Having been away in Washington, D.C., most of the past five weeks for medical and other reasons, it’s exasperating to see that the Maine Legislature has rejected several wholly reasonable gun safety proposals. That 12 people died in Virginia Beach because a deranged individual had access not just to high caliber weaponry but to silencers and high capacity magazines seems not to have registered with enough Maine legislators. Still less is it likely that lawmakers took cognizance of the multiple gun deaths occurring in cities like Washington and Chicago every day. But then we should not be surprised: If Columbine or Parkland or Sandy Hook did not persuade, a few more inner city deaths elsewhere are not apt to.

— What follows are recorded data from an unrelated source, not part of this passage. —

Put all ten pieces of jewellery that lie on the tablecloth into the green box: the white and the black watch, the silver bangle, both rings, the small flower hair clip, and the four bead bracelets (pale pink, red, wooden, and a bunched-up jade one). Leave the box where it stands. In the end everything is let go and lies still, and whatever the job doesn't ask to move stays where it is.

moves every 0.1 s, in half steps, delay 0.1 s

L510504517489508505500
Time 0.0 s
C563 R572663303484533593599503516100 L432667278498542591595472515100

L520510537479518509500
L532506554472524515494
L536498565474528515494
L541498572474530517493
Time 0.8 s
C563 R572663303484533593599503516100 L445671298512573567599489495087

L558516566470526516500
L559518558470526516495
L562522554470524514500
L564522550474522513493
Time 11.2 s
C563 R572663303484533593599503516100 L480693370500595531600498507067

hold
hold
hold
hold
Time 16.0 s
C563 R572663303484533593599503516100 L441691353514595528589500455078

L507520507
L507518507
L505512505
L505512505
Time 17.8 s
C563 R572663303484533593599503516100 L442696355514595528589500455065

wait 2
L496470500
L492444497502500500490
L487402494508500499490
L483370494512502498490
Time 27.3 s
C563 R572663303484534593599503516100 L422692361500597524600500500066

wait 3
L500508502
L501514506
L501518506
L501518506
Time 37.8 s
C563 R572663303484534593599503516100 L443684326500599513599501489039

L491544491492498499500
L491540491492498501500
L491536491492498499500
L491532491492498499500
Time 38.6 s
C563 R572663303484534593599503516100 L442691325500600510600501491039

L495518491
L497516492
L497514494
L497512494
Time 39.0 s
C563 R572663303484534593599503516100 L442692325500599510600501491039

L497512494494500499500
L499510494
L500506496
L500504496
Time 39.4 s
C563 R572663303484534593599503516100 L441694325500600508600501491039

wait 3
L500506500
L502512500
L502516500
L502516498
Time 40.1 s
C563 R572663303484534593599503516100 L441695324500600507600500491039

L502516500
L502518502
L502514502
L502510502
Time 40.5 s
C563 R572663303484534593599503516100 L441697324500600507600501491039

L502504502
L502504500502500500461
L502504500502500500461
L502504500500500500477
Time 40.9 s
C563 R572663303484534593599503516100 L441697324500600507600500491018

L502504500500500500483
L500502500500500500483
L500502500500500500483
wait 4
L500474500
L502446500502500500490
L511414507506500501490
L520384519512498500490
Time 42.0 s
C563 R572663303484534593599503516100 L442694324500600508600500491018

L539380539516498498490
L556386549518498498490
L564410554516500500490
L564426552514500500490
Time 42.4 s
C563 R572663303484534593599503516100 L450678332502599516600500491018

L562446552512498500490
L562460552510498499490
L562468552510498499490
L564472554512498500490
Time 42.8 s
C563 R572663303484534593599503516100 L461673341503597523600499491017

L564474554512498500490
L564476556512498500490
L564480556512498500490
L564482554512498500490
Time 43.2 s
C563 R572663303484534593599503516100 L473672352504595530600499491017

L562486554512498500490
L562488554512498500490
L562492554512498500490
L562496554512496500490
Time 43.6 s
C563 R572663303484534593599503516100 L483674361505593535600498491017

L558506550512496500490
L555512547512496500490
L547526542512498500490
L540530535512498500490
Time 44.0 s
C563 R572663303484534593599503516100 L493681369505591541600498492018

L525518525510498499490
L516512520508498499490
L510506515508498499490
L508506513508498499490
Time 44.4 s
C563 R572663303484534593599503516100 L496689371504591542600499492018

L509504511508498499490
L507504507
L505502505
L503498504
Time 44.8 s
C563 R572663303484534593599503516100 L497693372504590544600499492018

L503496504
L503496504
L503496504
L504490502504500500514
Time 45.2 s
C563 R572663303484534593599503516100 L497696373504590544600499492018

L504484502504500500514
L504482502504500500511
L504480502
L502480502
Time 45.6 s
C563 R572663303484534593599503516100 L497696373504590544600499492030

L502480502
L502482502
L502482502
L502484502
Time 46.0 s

What accounts for this? Political cowardice certainly plays a role. That those who make our laws give less priority to saving lives than to indulging the benighted views and selfish preferences of even the least evolved of their local constituents is a sad fact of our political life; that does not make it any less an obscenity. A narrow-minded provincialism lies behind assertions of a “Maine culture” kowtowed to by politicians and which thwarts needed gun control legislation. If those elected cannot distinguish between the legitimacy of hunting and the excesses of “gun rights” obstructionism pursued by the National Rifle Association (NRA) and its satellites, Maine and our country are in a sorry state indeed.

This is a time for asking: which side are you on? You can choose the NRA, but know that that organization and its allies constitute a criminally irresponsible conspiracy against the public good. Every time decent gun safety measures are voted down, lawmakers hand the NRA a victory and demonstrate their own moral bankruptcy. Maine, and America, deserve better.